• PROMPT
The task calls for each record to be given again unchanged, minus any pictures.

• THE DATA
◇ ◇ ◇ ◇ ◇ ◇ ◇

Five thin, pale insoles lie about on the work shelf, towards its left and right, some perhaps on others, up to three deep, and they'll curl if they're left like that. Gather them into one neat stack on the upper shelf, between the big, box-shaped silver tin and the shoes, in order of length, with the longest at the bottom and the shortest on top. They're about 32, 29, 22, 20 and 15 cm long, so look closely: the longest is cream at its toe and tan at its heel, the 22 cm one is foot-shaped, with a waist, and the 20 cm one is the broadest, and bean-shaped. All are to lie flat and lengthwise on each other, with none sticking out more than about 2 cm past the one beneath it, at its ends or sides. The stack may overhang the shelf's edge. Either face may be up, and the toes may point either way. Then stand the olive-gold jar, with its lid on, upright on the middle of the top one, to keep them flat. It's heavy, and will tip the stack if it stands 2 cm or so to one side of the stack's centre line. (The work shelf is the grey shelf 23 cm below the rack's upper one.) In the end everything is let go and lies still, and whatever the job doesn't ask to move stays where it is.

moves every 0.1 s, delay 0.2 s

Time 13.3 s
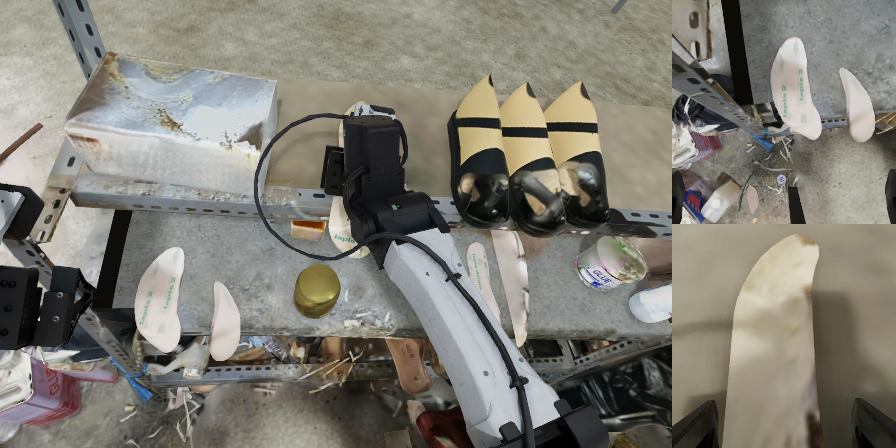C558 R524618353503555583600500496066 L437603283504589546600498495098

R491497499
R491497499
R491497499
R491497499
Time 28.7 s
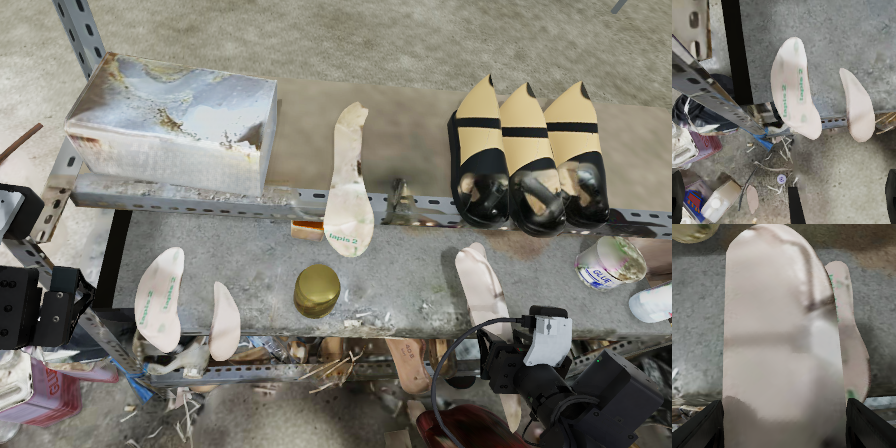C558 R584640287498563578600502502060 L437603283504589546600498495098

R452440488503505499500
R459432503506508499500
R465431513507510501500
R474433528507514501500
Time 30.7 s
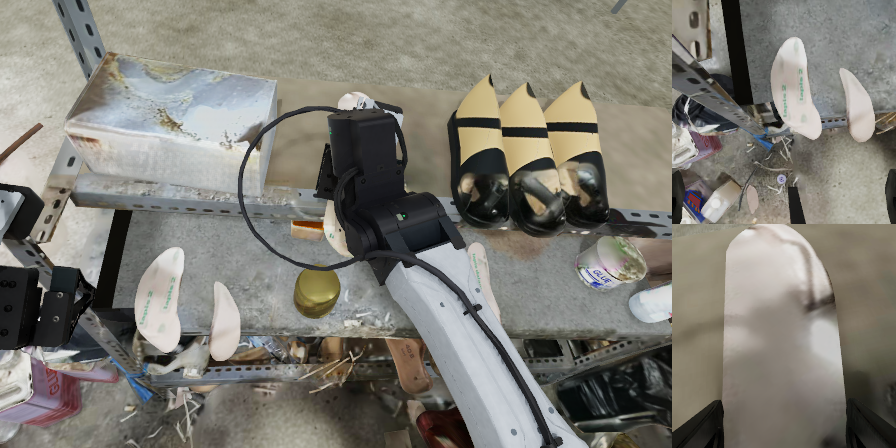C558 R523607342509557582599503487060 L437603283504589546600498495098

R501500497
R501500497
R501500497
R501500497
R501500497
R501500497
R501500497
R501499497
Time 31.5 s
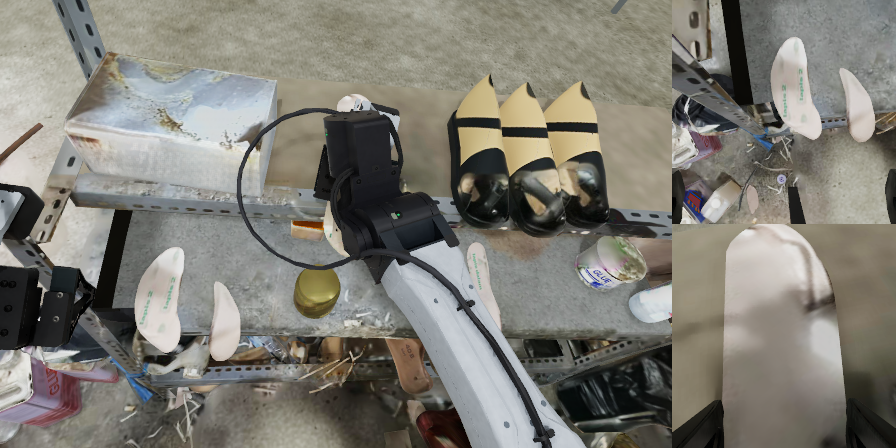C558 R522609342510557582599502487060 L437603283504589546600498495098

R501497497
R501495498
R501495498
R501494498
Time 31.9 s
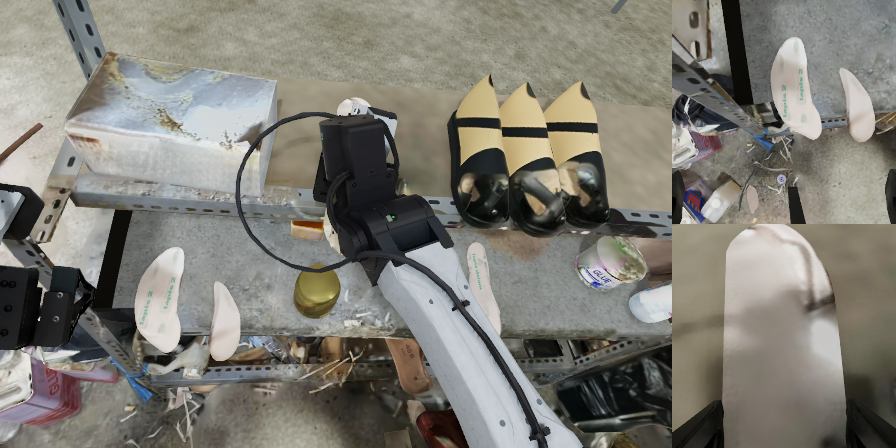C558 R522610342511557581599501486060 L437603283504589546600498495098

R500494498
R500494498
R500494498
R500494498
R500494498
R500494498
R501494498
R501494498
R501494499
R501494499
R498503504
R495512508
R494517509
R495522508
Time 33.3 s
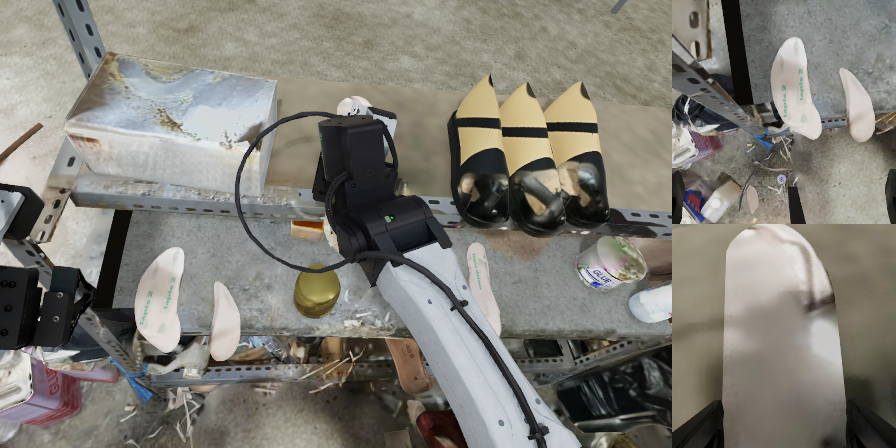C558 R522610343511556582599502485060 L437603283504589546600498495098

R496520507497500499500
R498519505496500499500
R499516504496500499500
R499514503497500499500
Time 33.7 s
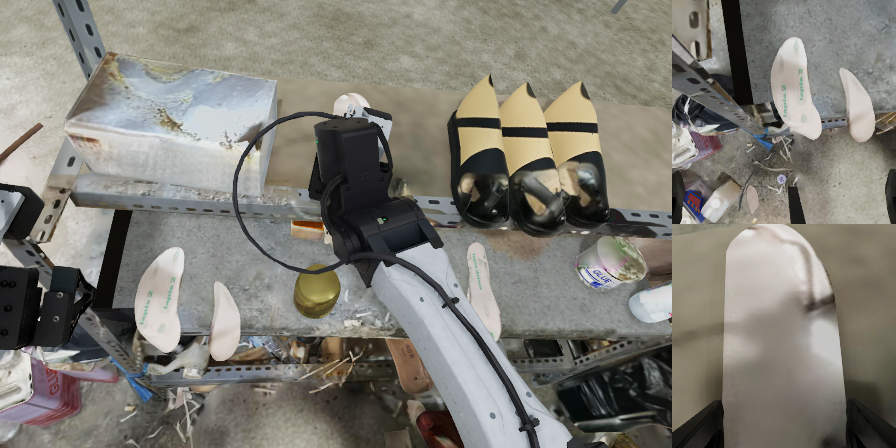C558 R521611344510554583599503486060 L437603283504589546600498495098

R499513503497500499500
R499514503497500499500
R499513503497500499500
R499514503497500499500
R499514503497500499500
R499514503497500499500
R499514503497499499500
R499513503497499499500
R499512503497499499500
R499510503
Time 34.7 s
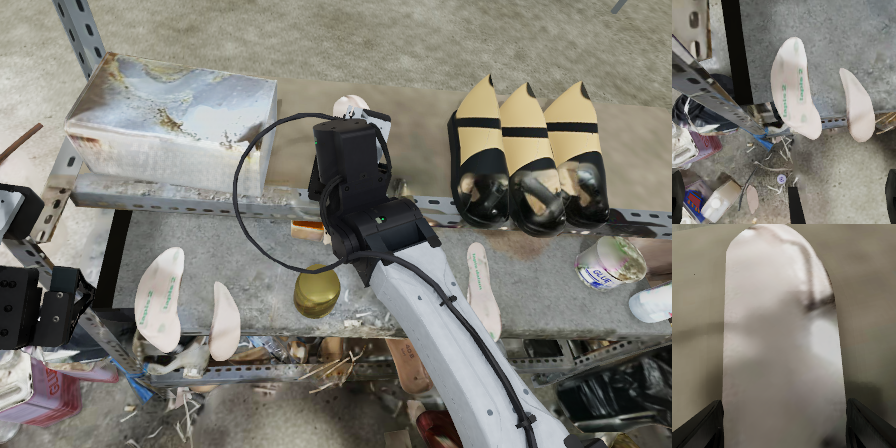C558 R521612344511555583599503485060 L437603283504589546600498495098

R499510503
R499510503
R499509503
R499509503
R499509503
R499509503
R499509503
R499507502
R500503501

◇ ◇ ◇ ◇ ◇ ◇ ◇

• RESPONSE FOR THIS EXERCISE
Five thin, pale insoles lie about on the work shelf, towards its left and right, some perhaps on others, up to three deep, and they'll curl if they're left like that. Gather them into one neat stack on the upper shelf, between the big, box-shaped silver tin and the shoes, in order of length, with the longest at the bottom and the shortest on top. They're about 32, 29, 22, 20 and 15 cm long, so look closely: the longest is cream at its toe and tan at its heel, the 22 cm one is foot-shaped, with a waist, and the 20 cm one is the broadest, and bean-shaped. All are to lie flat and lengthwise on each other, with none sticking out more than about 2 cm past the one beneath it, at its ends or sides. The stack may overhang the shelf's edge. Either face may be up, and the toes may point either way. Then stand the olive-gold jar, with its lid on, upright on the middle of the top one, to keep them flat. It's heavy, and will tip the stack if it stands 2 cm or so to one side of the stack's centre line. (The work shelf is the grey shelf 23 cm below the rack's upper one.) In the end everything is let go and lies still, and whatever the job doesn't ask to move stays where it is.

moves every 0.1 s, delay 0.2 s

Time 13.3 s
C558 R524618353503555583600500496066 L437603283504589546600498495098

R491497499
R491497499
R491497499
R491497499
Time 28.7 s
C558 R584640287498563578600502502060 L437603283504589546600498495098

R452440488503505499500
R459432503506508499500
R465431513507510501500
R474433528507514501500
Time 30.7 s
C558 R523607342509557582599503487060 L437603283504589546600498495098

R501500497
R501500497
R501500497
R501500497
R501500497
R501500497
R501500497
R501499497
Time 31.5 s
C558 R522609342510557582599502487060 L437603283504589546600498495098

R501497497
R501495498
R501495498
R501494498
Time 31.9 s
C558 R522610342511557581599501486060 L437603283504589546600498495098

R500494498
R500494498
R500494498
R500494498
R500494498
R500494498
R501494498
R501494498
R501494499
R501494499
R498503504
R495512508
R494517509
R495522508
Time 33.3 s
C558 R522610343511556582599502485060 L437603283504589546600498495098

R496520507497500499500
R498519505496500499500
R499516504496500499500
R499514503497500499500
Time 33.7 s
C558 R521611344510554583599503486060 L437603283504589546600498495098

R499513503497500499500
R499514503497500499500
R499513503497500499500
R499514503497500499500
R499514503497500499500
R499514503497500499500
R499514503497499499500
R499513503497499499500
R499512503497499499500
R499510503
Time 34.7 s
C558 R521612344511555583599503485060 L437603283504589546600498495098

R499510503
R499510503
R499509503
R499509503
R499509503
R499509503
R499509503
R499507502
R500503501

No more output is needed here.